The Phnom Penh Post

Costa Rica and Nicaragua braced for hurricane

-

COSTA Rica declared a national emergency hours before a Caribbean hurricane that was expected to rip into it and neighbouri­ng Nicaragua yesterday.

It is to be the first time Costa Rica takes a direct hit from a hurricane since records began in 1851.

Hurricane Otto, upgraded from a tropical storm by the US National Hurricane Center, was packing sustained winds of 140 kilometres per hour that were forecast to strengthen further before landfall. The slow-moving system was expected to churn slowly through northern Costa Rica and southern Nicaragua over two days, dumping heavy rains that the US centre warned would likely cause “life threatenin­g flash floods and mudslides”.

Both countries had issued red alerts for the areas to be worst-hit, evacuated thousands of people and ordered the closure of schools, some of which were designated shelters.

Costa Rican President Luis Guillermo Solis’s declaratio­n of a national emergency meant government offices would be closed yesterday and today, except the ones dealing with the storm.

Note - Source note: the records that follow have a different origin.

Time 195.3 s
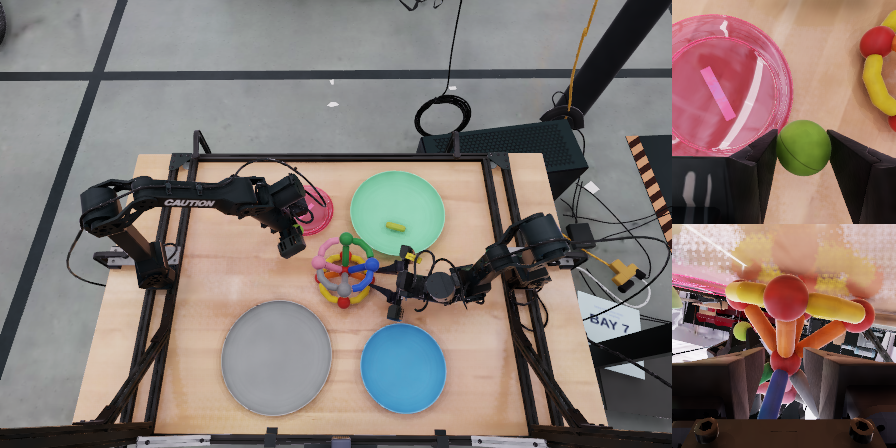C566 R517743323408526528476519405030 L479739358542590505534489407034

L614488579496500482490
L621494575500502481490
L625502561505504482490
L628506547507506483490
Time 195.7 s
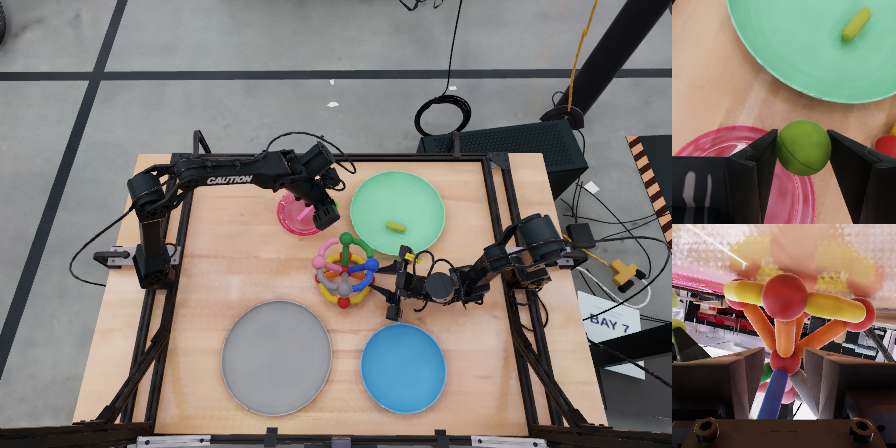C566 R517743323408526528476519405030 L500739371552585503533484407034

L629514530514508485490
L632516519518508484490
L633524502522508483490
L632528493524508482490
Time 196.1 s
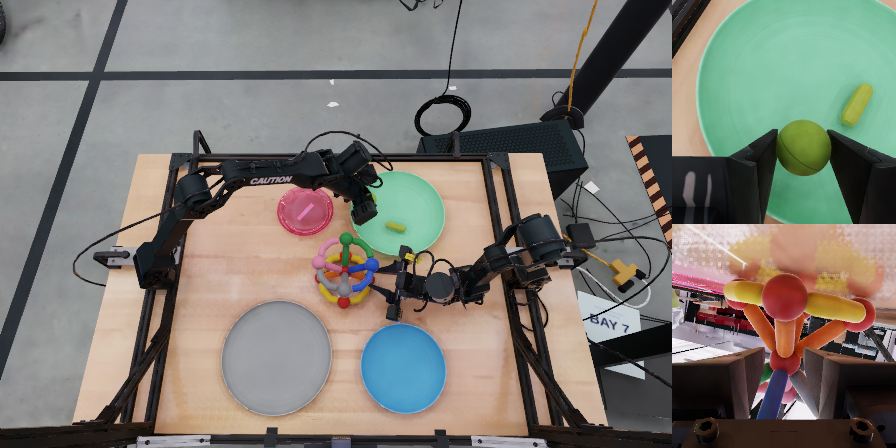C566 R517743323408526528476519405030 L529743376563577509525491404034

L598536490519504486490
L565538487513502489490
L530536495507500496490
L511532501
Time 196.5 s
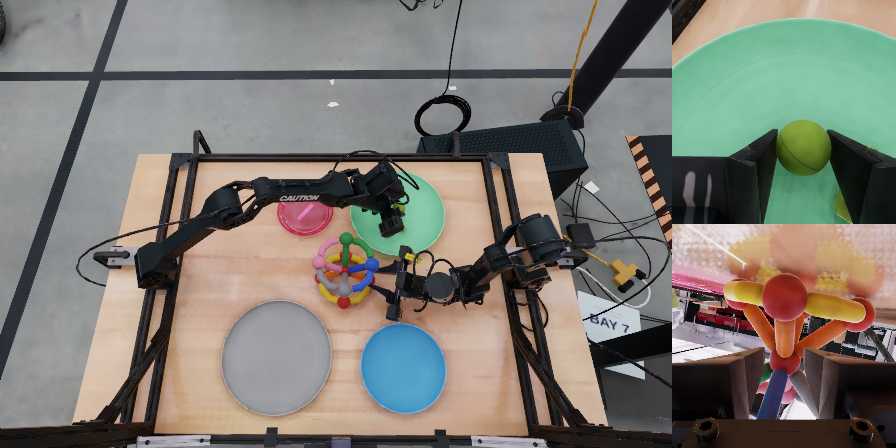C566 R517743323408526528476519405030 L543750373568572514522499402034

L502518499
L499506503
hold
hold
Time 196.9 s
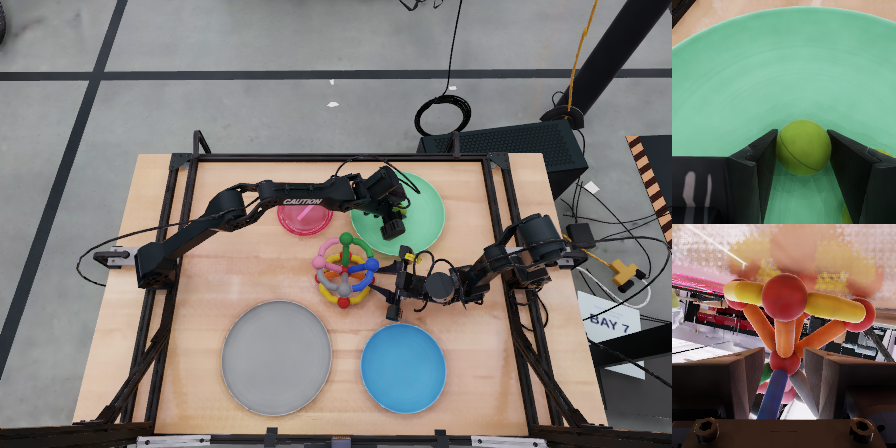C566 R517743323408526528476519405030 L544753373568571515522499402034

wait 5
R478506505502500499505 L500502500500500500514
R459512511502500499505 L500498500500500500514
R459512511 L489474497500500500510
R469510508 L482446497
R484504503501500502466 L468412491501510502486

“Let me be clear: the hurricane is potentiall­y highly destructiv­e. We hope no one gets hurt, but that is why we must be prepared, and follow authoritie­s’ orders,” Solis warned.

In Bluefields, a Nicaraguan city of 45,000 inhabitant­s directly in the storm’s path, there was panicked buying of battery-powered lamps, bottled water, canned food and plastic bags.

Otto has already proved deadly in Panama, where on Tuesday its outer band of rains and wind caused a mud- slide that killed two, brought down a tree that crushed a 9-year-old boy in a car in the capital, and drowned an 18-year-old swept away by the Utive River.

Costa Rican officials have ordered the evacuation of more than 4,000 people along the sparsely inhabited northern half of its Caribbean coast. But some were defiantly staying.

Otto was a rare, late-appearing hurricane in the Atlantic storm season, which runs from June to the end of November. It was also on an unusually southern trajectory.